The midwife had left me to labour a while but, eventually, some time within the hour, she examined me again and noted that I had gone from 4cm to 8cm dilated. She kept telling me to follow my body, that I would know when it was time to push. She wouldn’t examine me again to discover if I was 10cm. And this created a complex for me. I started wanting to push, but was it safe to push? She kept telling me to do what felt right – if it felt like time to push it was probably time to push. Probably? That didn’t seem good enough to me; I had become very unsure of myself in this strange situation, and I was defaulting to my tendency to obey the figure of authority, because I didn’t feel like I had any. This was one of the things I had been trying to avoid by planning a home birth, but that didn’t matter anymore.

After a while, I started trying out some gentle pushing – I couldn’t bring myself to really go for it, and I felt myself trying a bit and then halting it, out of fear. The midwife checked me after a while, and said she could feel the sack of waters bulging out, and so I should push. And on one of the subsequent pushes they gushed forth, startling E.

So now it was time to push, but still I kept interrupting myself, because I’d been holding off so long that now it felt wrong to push. I had been ‘resting’ on the bed for a while, and I got back round onto all fours, which significantly intensified things. It was actually incredibly unpleasant, but equally it felt like how things were supposed to be – I felt more able to push, the contractions were quicker and more intense, urging me to push, and I could console myself by burying my face in the bed and rocking.

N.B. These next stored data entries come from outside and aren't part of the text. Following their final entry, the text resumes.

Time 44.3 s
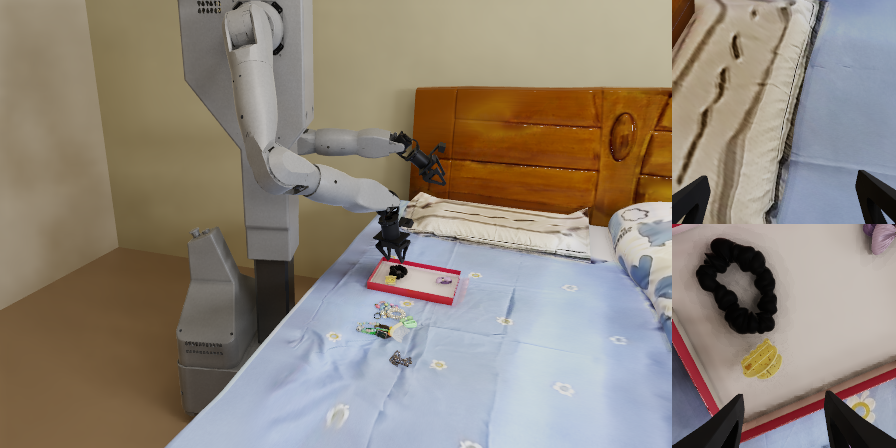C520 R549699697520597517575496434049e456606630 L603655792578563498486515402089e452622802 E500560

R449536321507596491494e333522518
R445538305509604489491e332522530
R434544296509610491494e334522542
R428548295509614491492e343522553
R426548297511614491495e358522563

But what seemed like very soon after that, the midwife wanted me back on my back to ‘open up my hips more’. This led to more pain, much more discomfort, and a slowing of my contractions. She put my feet in the stirrups and kept adjusting them to push my knees toward me. I had to keep asking her to lower them again because of how much it hurt my right leg. Then she kept raising the back of the bed, which curved my back and caused even more pain and discomfort. So I found myself in the very position I knew I didn’t want to be in, and it was about as bad as I could have imagined. My old back and knee injuries were clearly making themselves known.

Plus the mouth piece on the gas and air had started making an atrociously loud buzzing which blocked out all other sound and vibrated incessantly in my mouth. It was obviously to do with the change in my breathing now that things were really serious, but try as I might I couldn’t rectify it. While it was buzzing, it was also failing to deliver the full amount of gas. So I was trapped in distraction and frustration, unable to ignore the buzzing as the midwife kept instructing, and unable to set aside my crutch, even if all it was really doing at this point was giving me something to bite down on.

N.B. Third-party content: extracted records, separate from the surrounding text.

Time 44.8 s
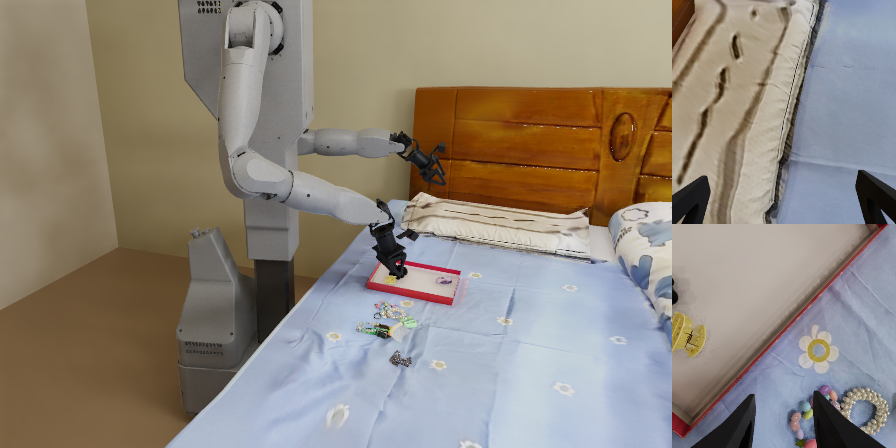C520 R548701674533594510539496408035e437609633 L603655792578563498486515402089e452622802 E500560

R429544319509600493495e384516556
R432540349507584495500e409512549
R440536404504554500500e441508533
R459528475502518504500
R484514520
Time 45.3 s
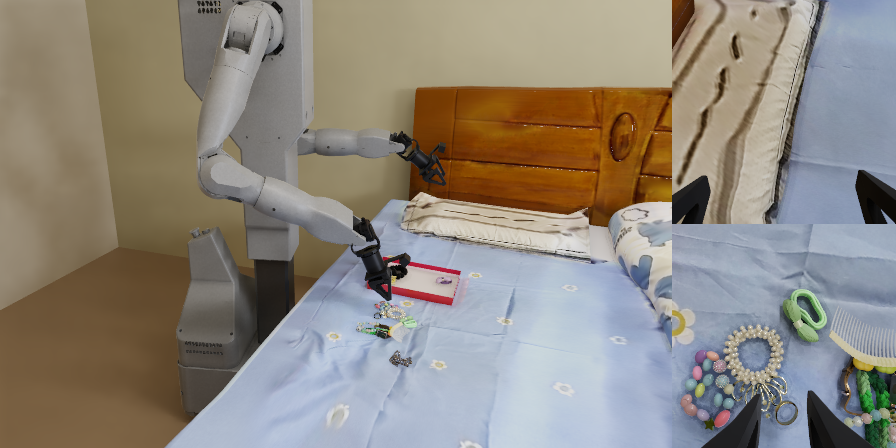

I was annoyed at myself for not claiming more power over the situation. I was annoyed at the midwife for following such conventional wisdom and more or less ignoring my protests (as weak as they may have been, I don’t really remember). I was supremely annoyed at the mouth piece. The whole thing felt fudged.

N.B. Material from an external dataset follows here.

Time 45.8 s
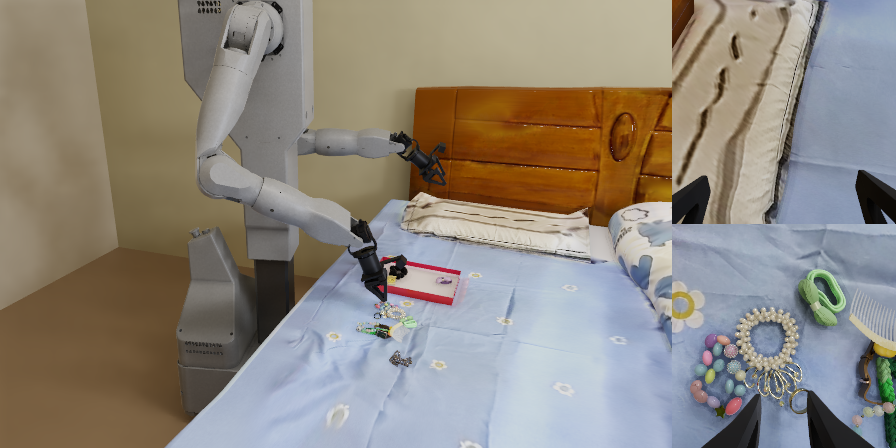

But at some point, the gas and air was set aside, the midwife told me in no uncertain terms what I needed to be doing, and he started coming out. My contractions had slowed down a lot now that I was on my back, and it felt like in between pushes we were all just tensely waiting for something to happen again for an unreasonable length of time. There began to be talk of drugs and doctors because I had been pushing for so long. The midwife stepped up her cheerleader game, which I was incredibly grateful for, and my son emerged before drugs or doctors.

It wasn’t how I had wanted it to be, but it was over, and I couldn’t say it had been so bad. And now he was on my chest. In the real world. A real human. Who we had made.

Was it worth it? Of course. Would I do it again? Not like this.